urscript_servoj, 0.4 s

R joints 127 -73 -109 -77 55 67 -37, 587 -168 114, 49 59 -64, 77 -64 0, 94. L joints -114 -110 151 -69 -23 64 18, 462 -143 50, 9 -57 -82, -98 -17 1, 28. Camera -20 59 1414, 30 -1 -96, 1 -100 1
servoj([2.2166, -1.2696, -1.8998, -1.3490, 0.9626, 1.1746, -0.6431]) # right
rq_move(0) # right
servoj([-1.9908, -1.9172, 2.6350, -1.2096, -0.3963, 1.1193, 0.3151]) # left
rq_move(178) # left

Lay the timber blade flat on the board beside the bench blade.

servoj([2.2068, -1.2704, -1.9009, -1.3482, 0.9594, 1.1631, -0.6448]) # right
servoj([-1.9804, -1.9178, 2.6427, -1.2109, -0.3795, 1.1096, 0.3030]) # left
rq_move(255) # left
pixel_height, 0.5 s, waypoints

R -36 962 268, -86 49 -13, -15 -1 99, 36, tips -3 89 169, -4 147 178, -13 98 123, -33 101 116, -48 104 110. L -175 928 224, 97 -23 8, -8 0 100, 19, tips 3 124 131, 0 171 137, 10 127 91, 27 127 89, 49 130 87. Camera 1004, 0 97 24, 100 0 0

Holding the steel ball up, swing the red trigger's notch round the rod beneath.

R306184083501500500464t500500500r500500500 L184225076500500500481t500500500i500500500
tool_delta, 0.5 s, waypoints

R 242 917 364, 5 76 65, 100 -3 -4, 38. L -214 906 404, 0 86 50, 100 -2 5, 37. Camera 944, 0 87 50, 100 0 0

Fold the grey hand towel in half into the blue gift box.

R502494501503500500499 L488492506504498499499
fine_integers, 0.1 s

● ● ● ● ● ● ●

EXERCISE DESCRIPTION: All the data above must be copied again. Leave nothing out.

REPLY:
urscript_servoj, 0.4 s

R joints 127 -73 -109 -77 55 67 -37, 587 -168 114, 49 59 -64, 77 -64 0, 94. L joints -114 -110 151 -69 -23 64 18, 462 -143 50, 9 -57 -82, -98 -17 1, 28. Camera -20 59 1414, 30 -1 -96, 1 -100 1
servoj([2.2166, -1.2696, -1.8998, -1.3490, 0.9626, 1.1746, -0.6431]) # right
rq_move(0) # right
servoj([-1.9908, -1.9172, 2.6350, -1.2096, -0.3963, 1.1193, 0.3151]) # left
rq_move(178) # left

Lay the timber blade flat on the board beside the bench blade.

servoj([2.2068, -1.2704, -1.9009, -1.3482, 0.9594, 1.1631, -0.6448]) # right
servoj([-1.9804, -1.9178, 2.6427, -1.2109, -0.3795, 1.1096, 0.3030]) # left
rq_move(255) # left
pixel_height, 0.5 s, waypoints

R -36 962 268, -86 49 -13, -15 -1 99, 36, tips -3 89 169, -4 147 178, -13 98 123, -33 101 116, -48 104 110. L -175 928 224, 97 -23 8, -8 0 100, 19, tips 3 124 131, 0 171 137, 10 127 91, 27 127 89, 49 130 87. Camera 1004, 0 97 24, 100 0 0

Holding the steel ball up, swing the red trigger's notch round the rod beneath.

R306184083501500500464t500500500r500500500 L184225076500500500481t500500500i500500500
tool_delta, 0.5 s, waypoints

R 242 917 364, 5 76 65, 100 -3 -4, 38. L -214 906 404, 0 86 50, 100 -2 5, 37. Camera 944, 0 87 50, 100 0 0

Fold the grey hand towel in half into the blue gift box.

R502494501503500500499 L488492506504498499499
fine_integers, 0.1 s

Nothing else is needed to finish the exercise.